I knew I wasn't dead because I dreamed.  Unlike the few lucid dreams I had in the past, these were incoherent, wild mixes of dream and nightmare.  I had a strong suspicion I was drugged, which I think would have accounted for the untamed state of my subconscious mind.  After an indeterminate time, I came out of the psychedelic haze and dropped into normal sleep.

When I woke up, I was sitting upright in a plush, high-backed chair.  The chamber I was in was dimly lit, but there were many subtle clues that I was still in some subsection of the Atlanta sewer system.  My injuries had been treated professionally.  In fact, I felt better than I had in weeks and I had been dressed in what looked to be white cotton scrubs.  Of course, that meant no communications gear and no GPS tracker.  I wasn't even restrained as far as I could tell.  If it wasn't for the fact that I was sitting across a table from Ian Mackenzie and that I had a strange weight around my neck, I'd have been rather happy.

"Ah, right on time," the terrorist madman said, certainly not sounding like a madman.  "I'm sorry that I had to hurt you as bad as I did, Dr. Roman, but you didn't really leave me much choice."  Okay, that sounded a little more unhinged.

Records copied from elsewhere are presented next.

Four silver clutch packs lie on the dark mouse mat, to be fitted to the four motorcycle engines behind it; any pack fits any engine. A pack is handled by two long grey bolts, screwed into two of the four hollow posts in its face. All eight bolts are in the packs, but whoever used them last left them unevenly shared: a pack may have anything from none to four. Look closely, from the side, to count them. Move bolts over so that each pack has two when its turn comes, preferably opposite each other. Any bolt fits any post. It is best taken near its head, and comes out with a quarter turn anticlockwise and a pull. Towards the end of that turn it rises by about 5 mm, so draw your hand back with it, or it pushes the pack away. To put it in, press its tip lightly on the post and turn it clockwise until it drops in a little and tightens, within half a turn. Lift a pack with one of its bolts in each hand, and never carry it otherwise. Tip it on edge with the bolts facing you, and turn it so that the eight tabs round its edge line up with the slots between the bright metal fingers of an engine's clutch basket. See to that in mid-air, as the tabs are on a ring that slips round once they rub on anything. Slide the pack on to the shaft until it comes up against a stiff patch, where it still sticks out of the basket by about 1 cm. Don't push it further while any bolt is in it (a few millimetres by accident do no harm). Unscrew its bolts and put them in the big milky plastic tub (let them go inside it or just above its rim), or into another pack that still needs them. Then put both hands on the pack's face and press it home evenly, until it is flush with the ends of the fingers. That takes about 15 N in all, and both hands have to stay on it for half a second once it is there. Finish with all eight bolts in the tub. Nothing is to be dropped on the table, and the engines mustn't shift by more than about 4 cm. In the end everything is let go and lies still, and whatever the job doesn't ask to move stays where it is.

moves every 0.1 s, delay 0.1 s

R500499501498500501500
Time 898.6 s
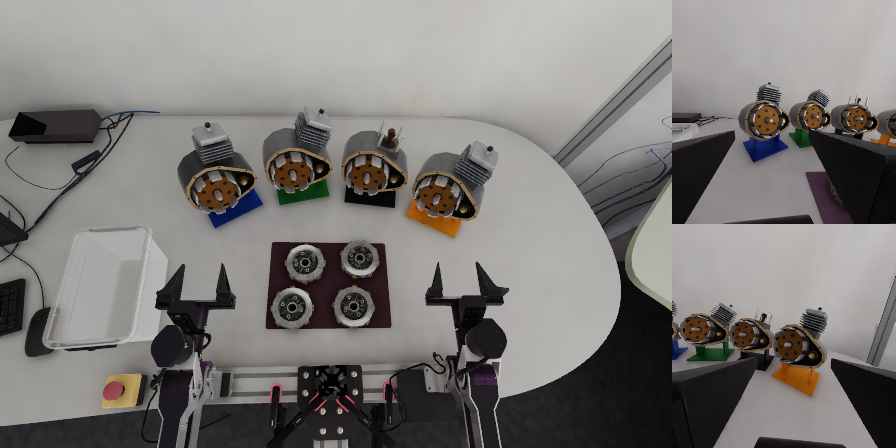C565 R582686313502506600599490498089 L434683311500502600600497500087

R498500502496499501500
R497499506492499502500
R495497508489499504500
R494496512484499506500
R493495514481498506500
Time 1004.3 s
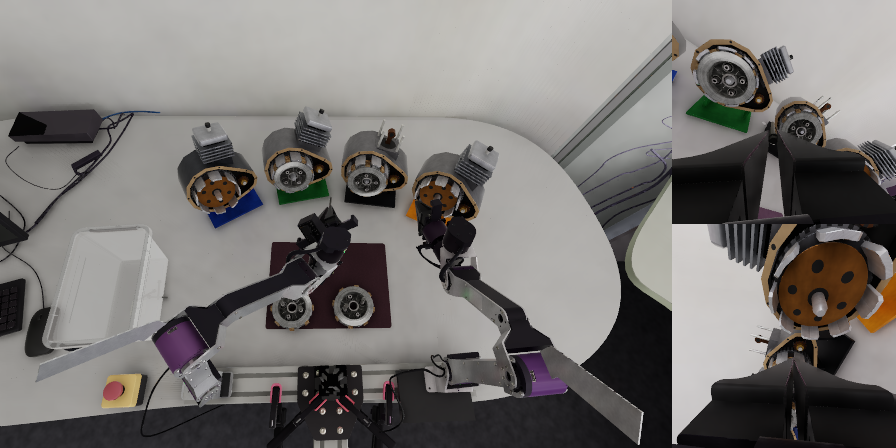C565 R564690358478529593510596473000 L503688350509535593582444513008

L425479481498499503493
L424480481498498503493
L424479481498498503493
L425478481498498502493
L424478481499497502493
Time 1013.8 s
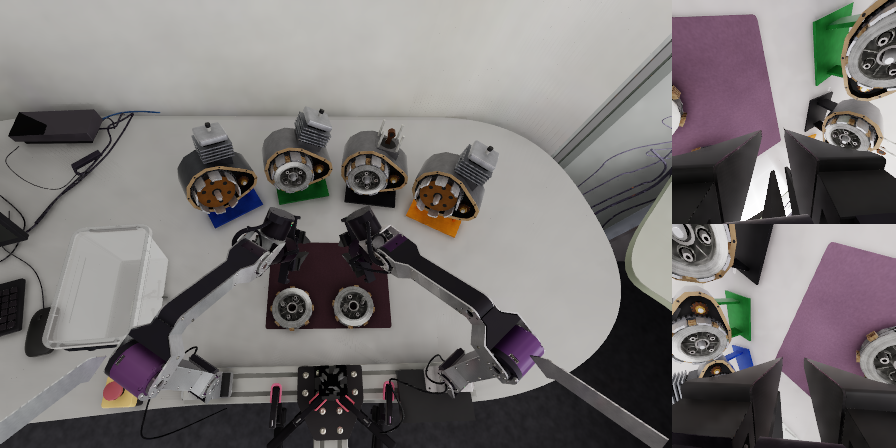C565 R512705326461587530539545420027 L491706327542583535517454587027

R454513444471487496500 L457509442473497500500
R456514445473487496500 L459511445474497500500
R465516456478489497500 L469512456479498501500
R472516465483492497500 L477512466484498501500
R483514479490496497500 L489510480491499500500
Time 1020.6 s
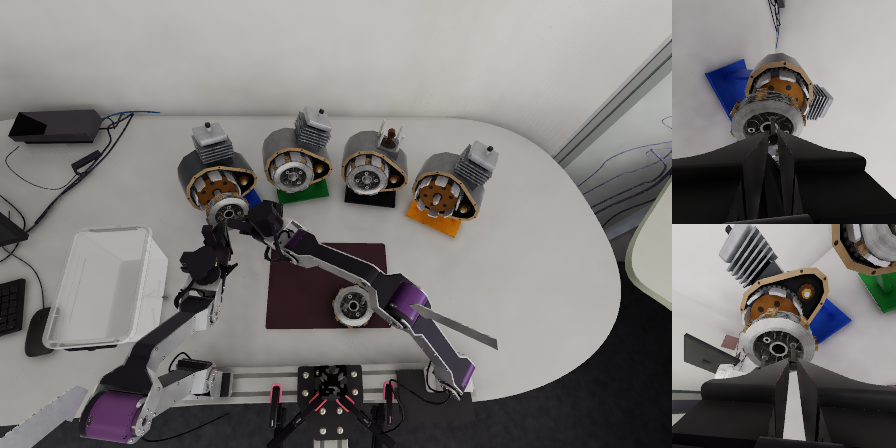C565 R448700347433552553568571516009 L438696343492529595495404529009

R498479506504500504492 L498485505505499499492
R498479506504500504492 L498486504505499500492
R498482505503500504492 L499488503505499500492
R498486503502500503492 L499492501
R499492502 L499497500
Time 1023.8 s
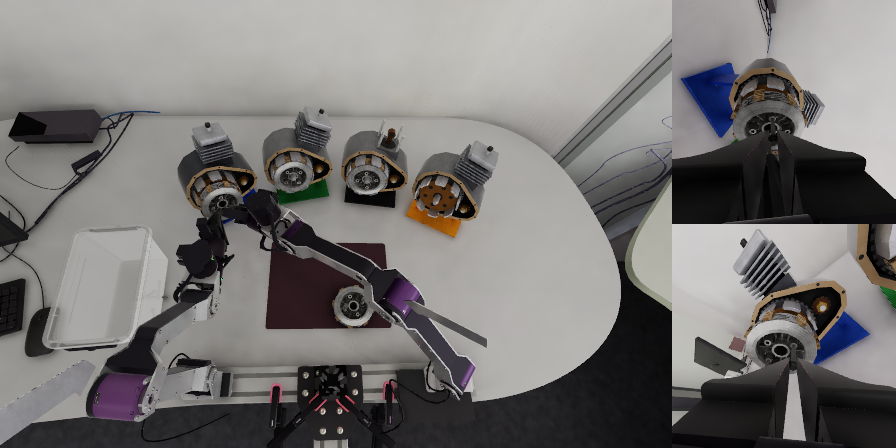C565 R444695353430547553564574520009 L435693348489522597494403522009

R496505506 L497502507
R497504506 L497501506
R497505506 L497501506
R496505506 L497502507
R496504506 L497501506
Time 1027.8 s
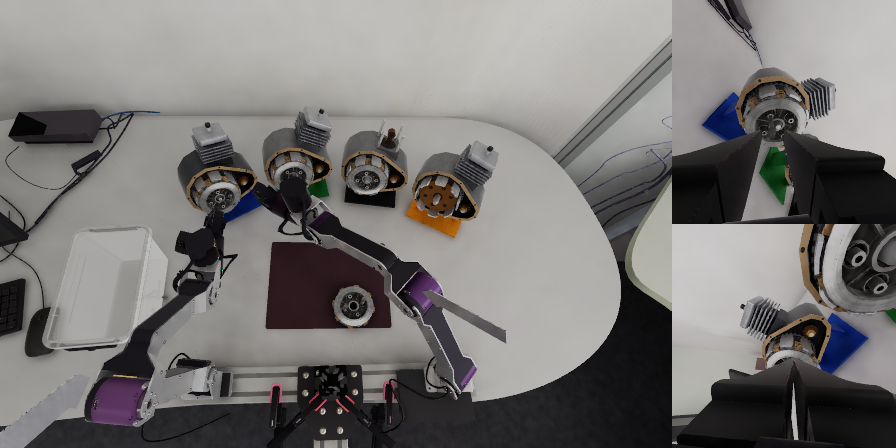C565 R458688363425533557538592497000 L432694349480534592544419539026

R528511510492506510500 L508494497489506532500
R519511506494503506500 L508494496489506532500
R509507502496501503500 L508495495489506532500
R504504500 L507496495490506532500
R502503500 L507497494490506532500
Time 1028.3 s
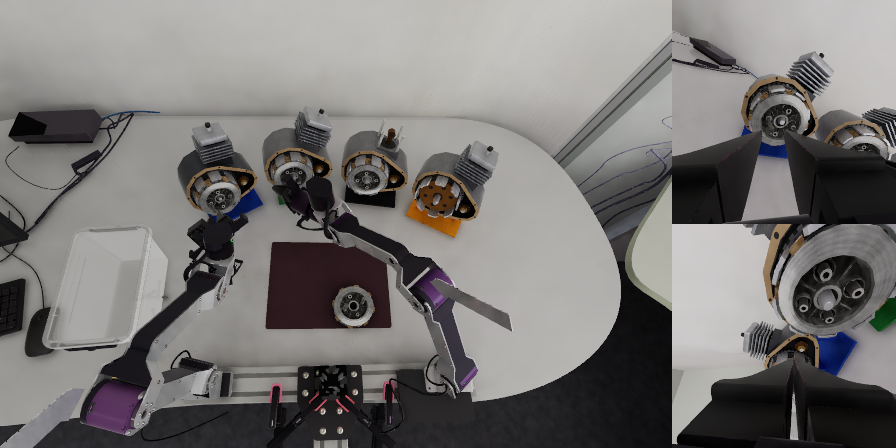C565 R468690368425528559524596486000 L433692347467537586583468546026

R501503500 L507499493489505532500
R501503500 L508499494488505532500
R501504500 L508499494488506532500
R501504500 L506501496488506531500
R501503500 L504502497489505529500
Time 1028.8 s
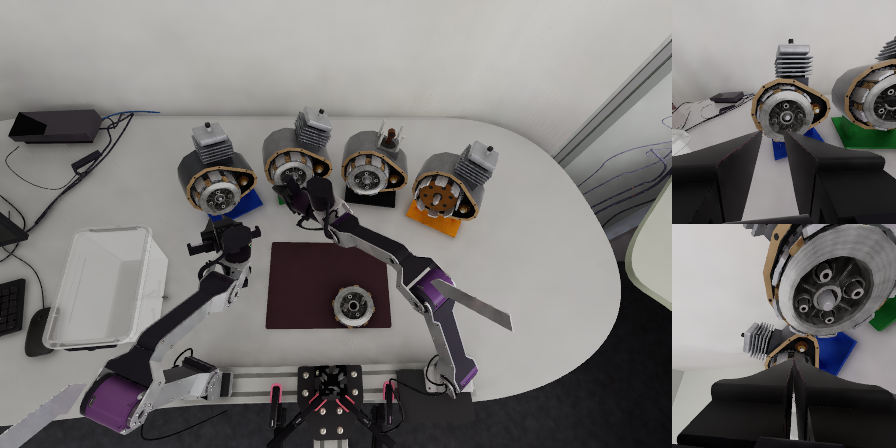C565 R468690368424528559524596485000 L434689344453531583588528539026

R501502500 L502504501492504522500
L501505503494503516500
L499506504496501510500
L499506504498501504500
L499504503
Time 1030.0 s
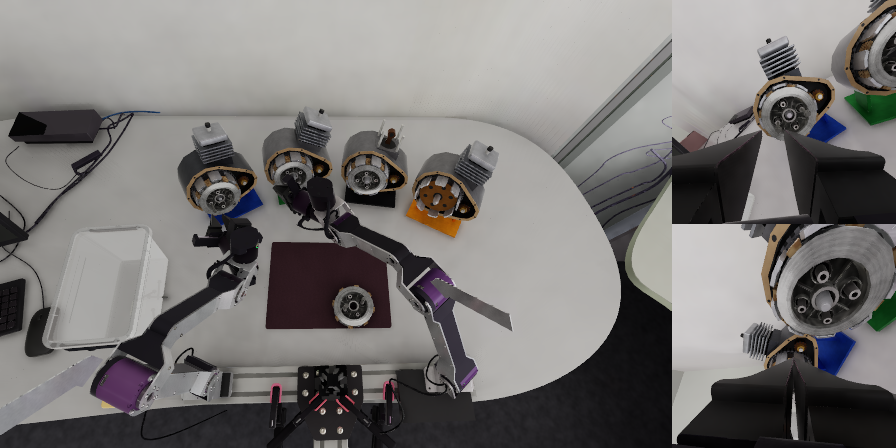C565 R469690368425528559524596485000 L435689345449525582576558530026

"I'm only wishing I had given you no choice at all," I said.  My throat was dry and I found myself drinking from a glass on the table.  In fact, it looked like there was a full, if basic, meal laid out for the two of us.

"I understand that you feel that way right this moment," he nodded, "but you may change your mind after our conversation."  He arched an eyebrow and grinned as he watched me drink.  "Aren't you afraid the food or drink is poisoned?"

"Who would even think that?" I argued.  "If you wanted to kill me, I'd already be dead.  Who would tend to someone's wounds to wake them up to poison them?"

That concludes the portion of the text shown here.